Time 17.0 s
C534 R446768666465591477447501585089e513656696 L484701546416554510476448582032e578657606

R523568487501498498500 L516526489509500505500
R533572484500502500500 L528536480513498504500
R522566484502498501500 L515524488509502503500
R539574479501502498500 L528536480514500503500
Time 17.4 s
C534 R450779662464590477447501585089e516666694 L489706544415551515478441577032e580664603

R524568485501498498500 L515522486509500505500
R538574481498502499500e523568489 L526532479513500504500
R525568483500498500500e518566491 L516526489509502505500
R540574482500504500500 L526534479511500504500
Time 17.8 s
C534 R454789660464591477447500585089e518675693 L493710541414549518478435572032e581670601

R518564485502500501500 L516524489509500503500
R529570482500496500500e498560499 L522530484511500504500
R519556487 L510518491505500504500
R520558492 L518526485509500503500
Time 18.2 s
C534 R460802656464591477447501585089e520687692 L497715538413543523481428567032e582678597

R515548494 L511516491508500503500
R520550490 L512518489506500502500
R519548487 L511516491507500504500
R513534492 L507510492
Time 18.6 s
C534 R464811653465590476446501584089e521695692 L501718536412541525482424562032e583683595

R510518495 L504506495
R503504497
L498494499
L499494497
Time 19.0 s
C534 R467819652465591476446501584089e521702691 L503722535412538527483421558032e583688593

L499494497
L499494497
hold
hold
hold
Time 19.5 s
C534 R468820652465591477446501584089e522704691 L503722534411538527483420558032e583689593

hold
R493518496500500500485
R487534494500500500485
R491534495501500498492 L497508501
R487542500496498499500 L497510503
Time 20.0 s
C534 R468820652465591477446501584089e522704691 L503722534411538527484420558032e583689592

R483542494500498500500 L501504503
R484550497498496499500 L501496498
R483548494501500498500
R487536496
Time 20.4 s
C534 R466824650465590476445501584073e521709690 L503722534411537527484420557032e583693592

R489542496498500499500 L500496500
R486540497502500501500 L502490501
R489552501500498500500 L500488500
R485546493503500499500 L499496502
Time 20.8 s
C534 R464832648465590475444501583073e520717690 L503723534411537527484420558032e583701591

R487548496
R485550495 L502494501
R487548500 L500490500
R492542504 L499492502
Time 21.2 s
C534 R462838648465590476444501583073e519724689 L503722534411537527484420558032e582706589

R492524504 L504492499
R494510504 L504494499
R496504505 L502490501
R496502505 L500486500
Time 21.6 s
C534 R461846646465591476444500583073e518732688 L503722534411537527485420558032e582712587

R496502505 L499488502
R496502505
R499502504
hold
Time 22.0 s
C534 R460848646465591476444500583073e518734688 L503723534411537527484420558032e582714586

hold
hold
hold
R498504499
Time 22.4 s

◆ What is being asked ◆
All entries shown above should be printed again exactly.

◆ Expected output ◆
Time 17.0 s
C534 R446768666465591477447501585089e513656696 L484701546416554510476448582032e578657606

R523568487501498498500 L516526489509500505500
R533572484500502500500 L528536480513498504500
R522566484502498501500 L515524488509502503500
R539574479501502498500 L528536480514500503500
Time 17.4 s
C534 R450779662464590477447501585089e516666694 L489706544415551515478441577032e580664603

R524568485501498498500 L515522486509500505500
R538574481498502499500e523568489 L526532479513500504500
R525568483500498500500e518566491 L516526489509502505500
R540574482500504500500 L526534479511500504500
Time 17.8 s
C534 R454789660464591477447500585089e518675693 L493710541414549518478435572032e581670601

R518564485502500501500 L516524489509500503500
R529570482500496500500e498560499 L522530484511500504500
R519556487 L510518491505500504500
R520558492 L518526485509500503500
Time 18.2 s
C534 R460802656464591477447501585089e520687692 L497715538413543523481428567032e582678597

R515548494 L511516491508500503500
R520550490 L512518489506500502500
R519548487 L511516491507500504500
R513534492 L507510492
Time 18.6 s
C534 R464811653465590476446501584089e521695692 L501718536412541525482424562032e583683595

R510518495 L504506495
R503504497
L498494499
L499494497
Time 19.0 s
C534 R467819652465591476446501584089e521702691 L503722535412538527483421558032e583688593

L499494497
L499494497
hold
hold
hold
Time 19.5 s
C534 R468820652465591477446501584089e522704691 L503722534411538527483420558032e583689593

hold
R493518496500500500485
R487534494500500500485
R491534495501500498492 L497508501
R487542500496498499500 L497510503
Time 20.0 s
C534 R468820652465591477446501584089e522704691 L503722534411538527484420558032e583689592

R483542494500498500500 L501504503
R484550497498496499500 L501496498
R483548494501500498500
R487536496
Time 20.4 s
C534 R466824650465590476445501584073e521709690 L503722534411537527484420557032e583693592

R489542496498500499500 L500496500
R486540497502500501500 L502490501
R489552501500498500500 L500488500
R485546493503500499500 L499496502
Time 20.8 s
C534 R464832648465590475444501583073e520717690 L503723534411537527484420558032e583701591

R487548496
R485550495 L502494501
R487548500 L500490500
R492542504 L499492502
Time 21.2 s
C534 R462838648465590476444501583073e519724689 L503722534411537527484420558032e582706589

R492524504 L504492499
R494510504 L504494499
R496504505 L502490501
R496502505 L500486500
Time 21.6 s
C534 R461846646465591476444500583073e518732688 L503722534411537527485420558032e582712587

R496502505 L499488502
R496502505
R499502504
hold
Time 22.0 s
C534 R460848646465591476444500583073e518734688 L503723534411537527484420558032e582714586

hold
hold
hold
R498504499
Time 22.4 s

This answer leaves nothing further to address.